Input file data.txt:

key1 value1
key2 value2
key3 value3

key4 value4
spec11 spec12 spec13 spec14
spec21 spec22 spec23 spec24
spec31 spec32 spec33 spec34

key5 value5
key6 value6

key7 value7
more11 more12 more13
more21 more22 more23

key8 value8


The output:

key1 ['value1']
key2 ['value2']
key3 ['value3']
key4 ['value4', [['spec11', 'spec12', 'spec13', 'spec14'], ['spec21',
'spec22', 'spec23', 'spec24'], ['spec31', 'spec32', 'spec33',
'spec34']]]
key5 ['value5']
key6 ['value6']
key7 ['value7', [['more11', 'more12', 'more13'], ['more21', 'more22',
'more23']]]
key8 ['value8']


If there are many simple keys, then you can avoid creating a single
element list for them, but then you have to tell apart the two cases
on the base of the key (while now the presence of the second element
is able to tell apart the two situations).

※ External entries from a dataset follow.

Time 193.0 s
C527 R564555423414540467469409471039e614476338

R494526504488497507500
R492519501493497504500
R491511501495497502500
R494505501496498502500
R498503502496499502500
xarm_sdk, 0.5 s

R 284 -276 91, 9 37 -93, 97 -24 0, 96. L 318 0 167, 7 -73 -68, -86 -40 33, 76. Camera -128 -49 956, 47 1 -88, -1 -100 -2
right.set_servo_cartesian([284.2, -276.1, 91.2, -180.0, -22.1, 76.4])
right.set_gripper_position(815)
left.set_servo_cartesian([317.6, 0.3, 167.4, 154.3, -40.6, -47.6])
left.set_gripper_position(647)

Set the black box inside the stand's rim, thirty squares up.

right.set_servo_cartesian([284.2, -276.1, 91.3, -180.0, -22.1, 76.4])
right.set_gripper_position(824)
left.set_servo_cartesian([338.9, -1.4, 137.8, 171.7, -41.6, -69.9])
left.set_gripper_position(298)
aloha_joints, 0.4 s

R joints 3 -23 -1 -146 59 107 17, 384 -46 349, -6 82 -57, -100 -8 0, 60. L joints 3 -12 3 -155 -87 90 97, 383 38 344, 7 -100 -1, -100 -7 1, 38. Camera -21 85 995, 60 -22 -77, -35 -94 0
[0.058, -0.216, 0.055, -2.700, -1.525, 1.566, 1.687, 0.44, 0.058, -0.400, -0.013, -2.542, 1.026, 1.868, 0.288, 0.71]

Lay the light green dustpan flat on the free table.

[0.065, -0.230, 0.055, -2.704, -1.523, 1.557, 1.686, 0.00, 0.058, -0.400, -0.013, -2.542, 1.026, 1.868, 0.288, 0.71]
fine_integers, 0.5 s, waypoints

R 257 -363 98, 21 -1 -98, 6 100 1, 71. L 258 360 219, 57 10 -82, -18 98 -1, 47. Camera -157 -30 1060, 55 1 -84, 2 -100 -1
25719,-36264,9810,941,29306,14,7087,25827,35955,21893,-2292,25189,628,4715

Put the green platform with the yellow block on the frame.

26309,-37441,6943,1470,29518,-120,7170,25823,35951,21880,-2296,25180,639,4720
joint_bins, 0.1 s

You can also use two
different dicts to keep the two different kinds of data.

Bye,
bearophile
 
D

Daniel Nogradi

This is my first try:
ddata = {}

inside_matrix = False
for row in file("data.txt"):
if row.strip():
fields = row.split()
if len(fields) == 2:
inside_matrix = False
ddata[fields[0]] = [fields[1]]
lastkey = fields[0]
else:
if inside_matrix:
ddata[lastkey][1].append(fields)
else:
ddata[lastkey].append([fields])
inside_matrix = True

# This gives some output for testing only:
for k in sorted(ddata):
print k, ddata[k]


Input file data.txt:

key1 value1
key2 value2
key3 value3

key4 value4
spec11 spec12 spec13 spec14
spec21 spec22 spec23 spec24
spec31 spec32 spec33 spec34

key5 value5
key6 value6

key7 value7
more11 more12 more13
more21 more22 more23

key8 value8


The output:

key1 ['value1']
key2 ['value2']
key3 ['value3']
key4 ['value4', [['spec11', 'spec12', 'spec13', 'spec14'], ['spec21',
'spec22', 'spec23', 'spec24'], ['spec31', 'spec32', 'spec33',
'spec34']]]
key5 ['value5']
key6 ['value6']
key7 ['value7', [['more11', 'more12', 'more13'], ['more21', 'more22',
'more23']]]
key8 ['value8']


If there are many simple keys, then you can avoid creating a single
element list for them, but then you have to tell apart the two cases
on the base of the key (while now the presence of the second element
is able to tell apart the two situations). You can also use two
different dicts to keep the two different kinds of data.

Bye,
bearophile

Thanks very much, it's indeed quite simple. I was lost in the
itertools documentation :)
 
P

Paddy

Hi list,

I'm in a process of rewriting a bash/awk/sed script -- that grew to
big -- in python. I can rewrite it in a simple line-by-line way but
that results in ugly python code and I'm sure there is a simple
pythonic way.

The bash script processed text files of the form:

###############################
key1 value1
key2 value2
key3 value3

key4 value4
spec11 spec12 spec13 spec14
spec21 spec22 spec23 spec24
spec31 spec32 spec33 spec34

key5 value5
key6 value6

key7 value7
more11 more12 more13
more21 more22 more23

key8 value8
###################################

I guess you get the point. If a line has two entries it is a key/value
pair which should end up in a dictionary. If a key/value pair is
followed by consequtive lines with more then two entries, it is a
matrix that should end up in a list of lists (matrix) that can be
identified by the key preceeding it. The empty line after the last
line of a matrix signifies that the matrix is finished and we are back
to a key/value situation. Note that a matrix is always preceeded by a
key/value pair so that it can really be identified by the key.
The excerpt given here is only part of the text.